I have ful many evel vságes
Off drynkës and off beveráges,
Wherby I makë (her and yonder,)
ffrendys for to parte assonder;
ffor, with fals coniurysouns
And with myn incantacïouns,
And many dyuers enchauntëment,
Sondry folk ben offtë shent.
And, with dyuers crafftys ek,
I kan makë men ful sek;
And somme also ful cursydly
ffor to deyë sodeynly.

So far as I know, no modern English version of this work exists, but it is not that difficult to make out the gist of things. "Sorcery" declares her name to be "Bythálassus ... which is to say, a famous peril of the sea." This is a fairly obscure reference, possibly, to the "five perils in the sea", three of which are the much better known Charybdis, Scylla and the Sirens, with the fourth being Bythálassus and the fifth, possibly, is Circe.
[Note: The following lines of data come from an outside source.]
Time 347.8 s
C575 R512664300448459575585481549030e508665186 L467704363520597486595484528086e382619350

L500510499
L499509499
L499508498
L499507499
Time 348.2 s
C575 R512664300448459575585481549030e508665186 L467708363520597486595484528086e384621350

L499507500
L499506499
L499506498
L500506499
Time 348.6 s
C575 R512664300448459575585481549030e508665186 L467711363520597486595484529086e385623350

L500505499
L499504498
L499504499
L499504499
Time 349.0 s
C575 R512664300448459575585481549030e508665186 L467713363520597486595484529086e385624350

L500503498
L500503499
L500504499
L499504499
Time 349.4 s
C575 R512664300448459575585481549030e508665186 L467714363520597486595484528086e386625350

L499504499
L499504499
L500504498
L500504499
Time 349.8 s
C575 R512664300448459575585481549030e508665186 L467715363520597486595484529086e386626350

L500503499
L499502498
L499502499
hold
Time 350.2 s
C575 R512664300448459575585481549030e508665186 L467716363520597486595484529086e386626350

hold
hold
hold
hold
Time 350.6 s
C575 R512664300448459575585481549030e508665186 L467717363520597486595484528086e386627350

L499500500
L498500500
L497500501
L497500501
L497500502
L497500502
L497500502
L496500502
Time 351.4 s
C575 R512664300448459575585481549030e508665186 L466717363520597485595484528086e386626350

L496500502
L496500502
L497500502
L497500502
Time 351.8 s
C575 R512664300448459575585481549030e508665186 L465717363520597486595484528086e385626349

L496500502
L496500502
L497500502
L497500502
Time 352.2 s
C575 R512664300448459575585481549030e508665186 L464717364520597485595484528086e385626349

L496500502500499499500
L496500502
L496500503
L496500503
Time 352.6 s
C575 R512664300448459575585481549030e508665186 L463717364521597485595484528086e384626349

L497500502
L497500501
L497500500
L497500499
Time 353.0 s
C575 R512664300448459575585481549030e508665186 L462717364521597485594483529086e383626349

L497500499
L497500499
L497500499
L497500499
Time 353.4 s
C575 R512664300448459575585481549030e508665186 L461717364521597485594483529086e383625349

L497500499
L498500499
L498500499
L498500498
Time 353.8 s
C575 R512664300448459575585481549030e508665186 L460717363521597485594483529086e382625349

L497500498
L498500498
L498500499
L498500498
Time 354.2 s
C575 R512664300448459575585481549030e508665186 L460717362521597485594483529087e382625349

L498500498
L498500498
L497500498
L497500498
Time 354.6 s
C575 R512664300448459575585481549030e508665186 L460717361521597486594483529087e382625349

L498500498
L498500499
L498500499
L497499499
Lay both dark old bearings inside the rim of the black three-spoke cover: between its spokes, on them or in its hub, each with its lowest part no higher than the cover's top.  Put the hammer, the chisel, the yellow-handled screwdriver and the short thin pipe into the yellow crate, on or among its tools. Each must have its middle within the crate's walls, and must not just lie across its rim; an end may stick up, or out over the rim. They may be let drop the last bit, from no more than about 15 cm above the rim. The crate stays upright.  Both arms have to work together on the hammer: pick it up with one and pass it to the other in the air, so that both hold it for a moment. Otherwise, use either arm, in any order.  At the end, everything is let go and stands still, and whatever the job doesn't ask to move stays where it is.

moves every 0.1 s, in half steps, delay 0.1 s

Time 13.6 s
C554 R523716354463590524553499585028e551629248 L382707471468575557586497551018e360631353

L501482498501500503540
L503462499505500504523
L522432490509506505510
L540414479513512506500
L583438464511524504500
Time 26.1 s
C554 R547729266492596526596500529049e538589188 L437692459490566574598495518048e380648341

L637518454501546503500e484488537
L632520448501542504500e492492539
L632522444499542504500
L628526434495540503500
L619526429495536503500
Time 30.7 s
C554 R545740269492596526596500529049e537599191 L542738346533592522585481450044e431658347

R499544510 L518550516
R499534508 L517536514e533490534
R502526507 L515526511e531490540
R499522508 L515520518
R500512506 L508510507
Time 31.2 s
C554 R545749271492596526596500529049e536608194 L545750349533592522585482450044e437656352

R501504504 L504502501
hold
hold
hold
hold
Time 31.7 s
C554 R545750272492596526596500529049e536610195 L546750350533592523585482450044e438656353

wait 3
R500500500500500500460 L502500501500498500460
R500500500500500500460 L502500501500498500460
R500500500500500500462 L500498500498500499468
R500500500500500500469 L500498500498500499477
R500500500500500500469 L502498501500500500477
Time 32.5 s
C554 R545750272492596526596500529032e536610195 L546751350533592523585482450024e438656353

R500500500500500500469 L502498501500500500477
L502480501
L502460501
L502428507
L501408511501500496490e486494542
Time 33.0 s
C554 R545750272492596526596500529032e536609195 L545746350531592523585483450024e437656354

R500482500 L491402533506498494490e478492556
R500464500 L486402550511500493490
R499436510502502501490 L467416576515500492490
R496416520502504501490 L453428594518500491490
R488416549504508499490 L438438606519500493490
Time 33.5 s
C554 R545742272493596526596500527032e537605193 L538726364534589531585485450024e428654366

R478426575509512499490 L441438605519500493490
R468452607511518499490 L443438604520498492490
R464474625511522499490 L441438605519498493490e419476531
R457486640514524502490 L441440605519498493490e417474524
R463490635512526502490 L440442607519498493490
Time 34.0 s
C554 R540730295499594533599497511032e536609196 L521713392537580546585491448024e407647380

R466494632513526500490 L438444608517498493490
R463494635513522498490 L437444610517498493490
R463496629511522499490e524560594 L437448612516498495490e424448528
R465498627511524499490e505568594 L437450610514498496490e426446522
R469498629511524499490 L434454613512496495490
If you are curious about this, see Katharine Beatrice Locock's Introduction in her The Pilgrimage of the Life of Man: Text Ed. from 3 fifteenth-century mss. in the British Museum.

But then Bythálassus goes on to say that she is also known as "Sortylege or Sorcerye". Under this guise she is held in "gret dyffame" by some, but she proudly insists that "they hatë me nat alle; I am be-lovyd, bothe ffer and ner." She then goes on to explain that she works by means of "diverse words and images, ointments and herbages." I'm not sure what "gathered in constellations" means precisely, but it is obviously a reference to astrology, as is "for I observe the seasons, and make of them elections after my opinion."

Then she declares: "And ‘Maleffycë’, folkes alle, Off ryght, they shuldë me so calle." She then returns to listing her areas of magical expertise, which include the ability to produce various "drynkës" and  "beveráges", and mastery of "coniurysouns", "incantacïouns", and "enchauntëment". With her great magical skills, she is able to curse her enemies with diseases and even cause them to die suddenly.

The important thing in all of this is that we see that the medieval Christian conception of maleficium was not associated with Witchcraft, but rather with Magic generally, explicitly inclusive of divination, potion making, and incantations. It is also quite significant that a close relationship between maleficium and Heatheny is strongly implied by the way in which the Pilgrim's confrontation with Idolatry, in the immediately preceding section, seamlessly transitions to the encounter with diabolical Sorcery.